The median household income was $34,058 and the median family income was $43,346. Males had a median income of $31,026 versus $20,604 for females. The per capita income for the city was $18,254. About 3.6% of families and 7.6% of the population were below the poverty line, including 8.1% of those under age 18 and 6.2% of those age 65 or over.
==Education==
Sheldon is served by the Sheldon Community School District, which include Sheldon High School. There are two private schools, both of which offer preschool services through the eighth grade, the Sheldon Christian School and the St. Patrick's Catholic School.

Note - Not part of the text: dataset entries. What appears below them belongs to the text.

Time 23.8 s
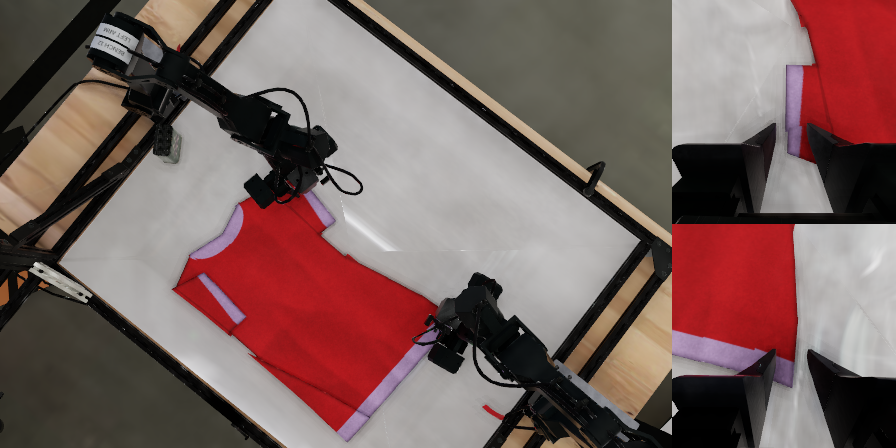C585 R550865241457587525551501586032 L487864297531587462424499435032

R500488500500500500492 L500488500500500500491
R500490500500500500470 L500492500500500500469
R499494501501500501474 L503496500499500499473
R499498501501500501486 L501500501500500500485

Sheldon is also home to Northwest Iowa Community College, a two-year associate degree community college.

==Notable people==
- William D. Boies (1857–1932), lawyer and politician
- Terry Brands (born 1968) two-time World Champion in freestyle wrestling
- Tom Brands (born 1968) World Champion and Olympic
- Eugene Burdick (1918–1965) writer
- George Kelly (1905–1967), American educational and existentialist psychologist
- A.G. Kruger (born 1979), competitor at the 2004 and 2008 Summer Olympic Games
- Gerrit Roorda (1890–1977), Dutch communist politician
- Dennis Marion Schnurr (born 1948), Archbishop of the Roman Catholic Archdiocese of Cincinnati, Ohio
- Michael J. Streit (born 1950), former Iowa Supreme Court justice

==Media==
Sheldon is home to a KIWA (AM) and KIWA-FM.

Iowa Information Media Group publishes The Sheldon Mail-Sun and The N'West Iowa Review. The N'West Iowa Review has been named the state's Newspaper of the Year 17 times, and named the best weekly in the United States by the National Newspaper Association from 2000 to 2005, and again in 2007.